Leadership lessons can be gleaned from Attila the Hun, Jesus, Ted Talks, Abraham Lincoln, Lao Tzu, Homer Simpson, and many others and from lots of sources. Prospective leaders are told to be firm, be empathetic, be inspirational, to lean in, to move quickly, to wait and see, and above all to be themselves.  Leadership lessons are like a smorgasbord to be gorged on.

So what is the leading in turmoil answer? Given all this advice and information, how is one supposed to lead in uncertain times? After many years as a consultant, and now as a college president, I have learned one effective way to lead is to lead like a management consultant. It may sound counterintuitive.  Consultants are known for showing up, borrowing your watch, telling you the time, and disappearing. There is no leadership in that behavior.

Hold on just a minute.

Consultants are often brought into tough situations. We can we learn about leadership from consultants even when the consultant is not talking about leadership. I suspect the consultants don’t even know it, but there are three simple facts about consultants that leaders should adopt in times of turmoil.
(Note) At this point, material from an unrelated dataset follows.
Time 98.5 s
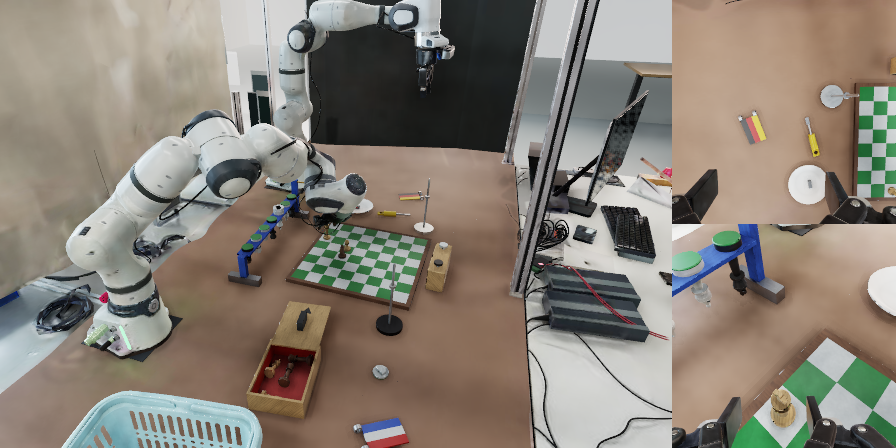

  1. Consultants tell the truth. The maxim is that consultants can state what no one else will say because the consultant will still have a job tomorrow. In fact, that is a major reason why consultants are hired – they do tell the truth whether it be based on analysis, observation or research. Leaders must tell the truth no matter how hard that reality may be. To be credible and speak the truth in an organization is to be a leader.
  2. Consultants don’t miss deadlines. It may require staying up all night for weeks, but by hook or crook, it will be done on time. It’s a lesson that newbies in consulting learn early – miss a deadline and you will be fired.  Leaders set examples and set expectations and meeting deadlines is a good one to set.  A “whatever it takes” mentality is one that can serve a leader well.
  3. Consultants bring hope. Hope is delivered in the form of the prospect that things will get better, that change will be implemented, that the deadwood will finally be revealed and that we might succeed. That is exactly the same thing that a leader needs to convey – hope

Many, many business consultants roam the universe. The good ones are aware of the value that is possible when they bring all three of these traits to the party.  These are the consultants that make a difference. For the leader who wants to make a difference, it might be time to borrow the leadership watch from the consultant. I learned from consulting and consultants, and it is now one way to lead in times of turmoil.